AGI – Gli alti e snelli faggi, con le loro chiome dense e verde scuro, simbolo per eccellenza delle foreste temperate europee, potrebbero scomparire da molti paesaggi entro la fine del prossimo secolo. Lo dimostra un nuovo studio globale condotto dall’Università di Aarhus e dall’Università di Wageningen, pubblicato sulla rivista Pnas.
Oggi il faggio prospera nella fascia temperata delle foreste decidue, che si estende dalla Svezia meridionale alla Francia centrale. Ma in futuro dovrà affrontare condizioni climatiche sempre più difficili: estati più calde e secche, simili a quelle mediterranee, che metteranno a dura prova la specie. Secondo i ricercatori, il 69% delle specie arboree sarà esposto ad aree climatiche significativamente diverse da quelle attuali.
Rischio estinzione e foreste rifugio
In queste aree il rischio di estinzione sarà elevato. In Germania, ad esempio, l’abete rosso sta già morendo a causa del caldo e della siccità, fattori che rendono gli alberi vulnerabili a malattie e parassiti. Tuttavia, esistono anche aree in cui il clima resterà idoneo, i cosiddetti rifugi climatici, cruciali per la sopravvivenza delle specie arboree. Ma dal punto di vista degli ecosistemi forestali le prospettive restano negative.

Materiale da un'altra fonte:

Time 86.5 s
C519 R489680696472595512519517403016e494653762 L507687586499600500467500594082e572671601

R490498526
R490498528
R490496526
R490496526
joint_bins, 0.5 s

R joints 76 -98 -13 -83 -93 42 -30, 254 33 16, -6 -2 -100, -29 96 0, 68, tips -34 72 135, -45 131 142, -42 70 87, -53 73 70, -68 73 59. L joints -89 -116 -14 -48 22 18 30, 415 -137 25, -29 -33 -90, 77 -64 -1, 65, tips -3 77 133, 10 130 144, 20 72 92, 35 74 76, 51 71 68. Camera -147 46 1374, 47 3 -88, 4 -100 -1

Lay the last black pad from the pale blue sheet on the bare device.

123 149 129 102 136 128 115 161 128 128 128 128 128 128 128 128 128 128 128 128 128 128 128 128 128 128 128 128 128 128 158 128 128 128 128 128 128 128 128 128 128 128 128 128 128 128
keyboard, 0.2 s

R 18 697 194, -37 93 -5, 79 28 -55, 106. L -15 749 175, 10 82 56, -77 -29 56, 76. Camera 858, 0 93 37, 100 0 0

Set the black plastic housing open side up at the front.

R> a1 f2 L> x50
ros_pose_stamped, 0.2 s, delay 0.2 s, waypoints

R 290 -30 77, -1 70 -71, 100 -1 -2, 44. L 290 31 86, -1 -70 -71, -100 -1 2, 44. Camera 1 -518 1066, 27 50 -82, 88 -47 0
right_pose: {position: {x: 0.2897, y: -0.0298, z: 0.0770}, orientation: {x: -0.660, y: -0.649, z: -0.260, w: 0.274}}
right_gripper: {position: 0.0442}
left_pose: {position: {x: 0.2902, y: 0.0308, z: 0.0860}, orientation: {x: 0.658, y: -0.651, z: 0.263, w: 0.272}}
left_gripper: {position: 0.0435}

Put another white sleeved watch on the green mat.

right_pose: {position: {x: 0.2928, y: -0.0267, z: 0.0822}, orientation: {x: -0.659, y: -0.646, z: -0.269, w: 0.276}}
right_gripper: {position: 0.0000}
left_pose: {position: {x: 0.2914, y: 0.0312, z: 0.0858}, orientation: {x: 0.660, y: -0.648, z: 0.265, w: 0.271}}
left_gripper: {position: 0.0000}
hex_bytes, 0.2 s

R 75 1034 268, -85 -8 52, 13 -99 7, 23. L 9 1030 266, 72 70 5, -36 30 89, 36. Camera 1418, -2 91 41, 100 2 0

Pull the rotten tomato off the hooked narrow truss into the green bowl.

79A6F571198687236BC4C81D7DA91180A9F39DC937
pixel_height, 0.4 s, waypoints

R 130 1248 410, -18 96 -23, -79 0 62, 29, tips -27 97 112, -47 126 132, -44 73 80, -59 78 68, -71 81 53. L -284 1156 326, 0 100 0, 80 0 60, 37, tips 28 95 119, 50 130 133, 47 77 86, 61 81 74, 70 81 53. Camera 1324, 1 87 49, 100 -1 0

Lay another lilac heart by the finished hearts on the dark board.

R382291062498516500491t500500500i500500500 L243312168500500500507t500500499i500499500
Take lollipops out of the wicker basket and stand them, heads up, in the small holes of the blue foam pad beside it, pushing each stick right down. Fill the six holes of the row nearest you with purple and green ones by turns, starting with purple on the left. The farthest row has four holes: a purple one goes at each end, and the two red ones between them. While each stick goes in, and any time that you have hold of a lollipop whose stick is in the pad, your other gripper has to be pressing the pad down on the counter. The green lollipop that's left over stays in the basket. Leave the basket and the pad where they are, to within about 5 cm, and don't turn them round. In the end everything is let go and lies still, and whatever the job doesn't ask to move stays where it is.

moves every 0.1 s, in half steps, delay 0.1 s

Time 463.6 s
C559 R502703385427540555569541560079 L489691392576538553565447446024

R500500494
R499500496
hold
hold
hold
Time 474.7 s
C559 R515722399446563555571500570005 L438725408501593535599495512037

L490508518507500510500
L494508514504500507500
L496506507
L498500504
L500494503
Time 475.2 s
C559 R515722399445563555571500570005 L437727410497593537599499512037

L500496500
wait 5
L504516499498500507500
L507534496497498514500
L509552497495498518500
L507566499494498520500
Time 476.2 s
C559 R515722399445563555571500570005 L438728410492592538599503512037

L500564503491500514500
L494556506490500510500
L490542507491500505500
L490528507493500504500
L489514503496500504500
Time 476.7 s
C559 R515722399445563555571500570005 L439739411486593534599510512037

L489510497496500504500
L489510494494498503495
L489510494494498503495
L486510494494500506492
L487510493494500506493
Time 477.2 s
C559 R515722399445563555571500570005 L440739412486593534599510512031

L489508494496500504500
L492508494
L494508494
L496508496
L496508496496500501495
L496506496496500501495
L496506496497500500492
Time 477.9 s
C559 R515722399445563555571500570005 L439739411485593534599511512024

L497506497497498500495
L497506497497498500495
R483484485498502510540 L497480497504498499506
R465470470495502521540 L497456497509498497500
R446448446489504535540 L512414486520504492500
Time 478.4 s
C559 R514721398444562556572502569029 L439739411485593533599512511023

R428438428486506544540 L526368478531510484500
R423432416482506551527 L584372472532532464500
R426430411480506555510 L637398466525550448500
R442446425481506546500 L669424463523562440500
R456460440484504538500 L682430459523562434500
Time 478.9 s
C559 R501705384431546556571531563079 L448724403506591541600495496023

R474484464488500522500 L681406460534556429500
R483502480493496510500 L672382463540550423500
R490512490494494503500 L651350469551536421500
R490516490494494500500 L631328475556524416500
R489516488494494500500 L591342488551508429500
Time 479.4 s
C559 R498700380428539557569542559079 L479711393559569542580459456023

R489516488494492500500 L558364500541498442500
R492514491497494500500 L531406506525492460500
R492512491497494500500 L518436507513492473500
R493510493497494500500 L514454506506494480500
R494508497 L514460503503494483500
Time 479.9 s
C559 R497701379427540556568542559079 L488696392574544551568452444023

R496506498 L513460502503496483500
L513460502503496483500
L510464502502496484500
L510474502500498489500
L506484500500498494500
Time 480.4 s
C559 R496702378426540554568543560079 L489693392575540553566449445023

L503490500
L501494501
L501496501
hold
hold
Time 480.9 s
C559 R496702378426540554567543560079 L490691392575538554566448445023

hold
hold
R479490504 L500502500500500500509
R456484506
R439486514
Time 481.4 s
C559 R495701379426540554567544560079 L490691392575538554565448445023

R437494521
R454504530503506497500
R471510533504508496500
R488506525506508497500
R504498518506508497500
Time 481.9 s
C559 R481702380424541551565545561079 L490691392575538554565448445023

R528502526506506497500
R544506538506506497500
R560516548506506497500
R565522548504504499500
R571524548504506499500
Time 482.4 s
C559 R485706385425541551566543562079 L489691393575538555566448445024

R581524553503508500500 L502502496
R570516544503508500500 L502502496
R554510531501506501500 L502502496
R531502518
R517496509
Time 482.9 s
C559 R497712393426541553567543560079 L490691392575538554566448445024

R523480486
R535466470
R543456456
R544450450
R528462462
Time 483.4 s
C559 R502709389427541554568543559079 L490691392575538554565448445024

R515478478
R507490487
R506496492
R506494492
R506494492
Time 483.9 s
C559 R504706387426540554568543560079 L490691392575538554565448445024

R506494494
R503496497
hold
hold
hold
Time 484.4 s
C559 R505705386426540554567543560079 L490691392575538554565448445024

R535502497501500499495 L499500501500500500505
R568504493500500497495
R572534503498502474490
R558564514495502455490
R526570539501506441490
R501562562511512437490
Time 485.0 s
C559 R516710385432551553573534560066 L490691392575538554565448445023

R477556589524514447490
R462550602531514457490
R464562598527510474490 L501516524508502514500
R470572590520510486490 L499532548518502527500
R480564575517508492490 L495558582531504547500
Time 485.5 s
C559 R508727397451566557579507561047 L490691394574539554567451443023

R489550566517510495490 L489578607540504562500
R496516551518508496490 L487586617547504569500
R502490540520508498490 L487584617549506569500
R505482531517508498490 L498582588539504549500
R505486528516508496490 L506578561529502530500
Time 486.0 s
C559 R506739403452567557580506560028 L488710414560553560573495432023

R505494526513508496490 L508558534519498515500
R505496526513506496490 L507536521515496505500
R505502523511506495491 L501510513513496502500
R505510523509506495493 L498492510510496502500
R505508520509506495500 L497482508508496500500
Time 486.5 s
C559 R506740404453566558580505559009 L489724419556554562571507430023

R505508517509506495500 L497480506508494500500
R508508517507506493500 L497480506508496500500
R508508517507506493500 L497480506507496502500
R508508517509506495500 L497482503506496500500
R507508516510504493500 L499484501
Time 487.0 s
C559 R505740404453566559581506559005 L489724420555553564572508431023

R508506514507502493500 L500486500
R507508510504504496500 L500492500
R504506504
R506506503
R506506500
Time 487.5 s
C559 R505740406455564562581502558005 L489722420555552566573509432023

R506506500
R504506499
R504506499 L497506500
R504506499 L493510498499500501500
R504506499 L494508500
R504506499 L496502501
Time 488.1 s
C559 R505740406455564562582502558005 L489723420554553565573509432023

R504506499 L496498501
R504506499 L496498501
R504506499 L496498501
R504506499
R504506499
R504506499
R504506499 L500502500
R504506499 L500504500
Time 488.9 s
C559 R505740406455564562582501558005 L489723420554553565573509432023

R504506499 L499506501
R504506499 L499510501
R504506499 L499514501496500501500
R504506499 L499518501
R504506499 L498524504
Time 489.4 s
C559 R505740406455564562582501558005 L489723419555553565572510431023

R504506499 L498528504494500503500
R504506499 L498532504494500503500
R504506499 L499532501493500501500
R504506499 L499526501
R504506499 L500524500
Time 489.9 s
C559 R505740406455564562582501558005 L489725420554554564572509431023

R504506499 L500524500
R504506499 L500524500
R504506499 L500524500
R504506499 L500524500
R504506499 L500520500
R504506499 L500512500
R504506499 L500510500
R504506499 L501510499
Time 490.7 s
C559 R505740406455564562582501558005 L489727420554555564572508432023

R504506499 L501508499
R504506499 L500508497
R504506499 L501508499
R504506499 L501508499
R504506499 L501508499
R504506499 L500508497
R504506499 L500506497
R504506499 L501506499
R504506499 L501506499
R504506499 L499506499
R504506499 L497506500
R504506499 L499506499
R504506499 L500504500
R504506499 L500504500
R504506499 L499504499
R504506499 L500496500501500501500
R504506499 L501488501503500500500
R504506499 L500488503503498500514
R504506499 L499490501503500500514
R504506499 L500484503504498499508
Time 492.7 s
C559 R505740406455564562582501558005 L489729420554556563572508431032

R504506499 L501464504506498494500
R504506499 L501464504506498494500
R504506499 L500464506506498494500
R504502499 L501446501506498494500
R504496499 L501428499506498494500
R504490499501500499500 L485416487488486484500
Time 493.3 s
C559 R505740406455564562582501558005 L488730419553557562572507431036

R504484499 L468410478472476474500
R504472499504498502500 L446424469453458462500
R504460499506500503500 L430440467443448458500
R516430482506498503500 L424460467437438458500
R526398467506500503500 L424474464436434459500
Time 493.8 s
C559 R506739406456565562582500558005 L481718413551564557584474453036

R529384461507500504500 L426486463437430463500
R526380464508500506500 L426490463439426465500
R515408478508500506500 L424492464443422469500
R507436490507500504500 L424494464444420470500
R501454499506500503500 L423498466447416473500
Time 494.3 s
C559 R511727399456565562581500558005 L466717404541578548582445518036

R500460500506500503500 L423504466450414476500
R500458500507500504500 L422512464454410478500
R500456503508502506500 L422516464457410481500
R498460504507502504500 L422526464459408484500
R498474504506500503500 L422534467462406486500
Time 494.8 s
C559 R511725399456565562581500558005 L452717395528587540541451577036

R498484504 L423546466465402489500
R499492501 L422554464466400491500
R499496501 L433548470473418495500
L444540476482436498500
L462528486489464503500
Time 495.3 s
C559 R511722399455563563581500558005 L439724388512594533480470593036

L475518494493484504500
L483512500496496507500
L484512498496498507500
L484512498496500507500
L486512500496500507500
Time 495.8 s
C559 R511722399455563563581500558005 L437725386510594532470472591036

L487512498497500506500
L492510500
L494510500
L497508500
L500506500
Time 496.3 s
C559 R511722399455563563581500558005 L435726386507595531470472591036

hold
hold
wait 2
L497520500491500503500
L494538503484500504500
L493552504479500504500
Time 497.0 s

Il rischio per Amazzonia e taiga
Lo studio evidenzia conseguenze drammatiche anche per vaste aree di foresta boreale, come la taiga, e per importanti foreste tropicali, tra cui l’Amazzonia. Qui, molte specie saranno esposte a temperature senza precedenti, con il rischio di collasso degli ecosistemi. Un fenomeno che non solo ridurrà la biodiversità, ma accelererà il cambiamento climatico a causa del rilascio di grandi quantità di carbonio.
Finora le politiche per la biodiversità si sono concentrate sull’ampliamento delle aree protette. Ma per Jens-Christian Svenning, direttore del Centro Econovo di Aarhus, non è sufficiente. Nei territori al margine delle fasce climatiche, il cambiamento può risultare catastrofico, trasformando aree mediterranee in zone desertiche, come già avviene in alcune regioni dell’Europa meridionale. Per i ricercatori occorre pianificare interventi di migrazione assistita delle specie e rafforzare la protezione delle foreste meno esposte a pressioni climatiche.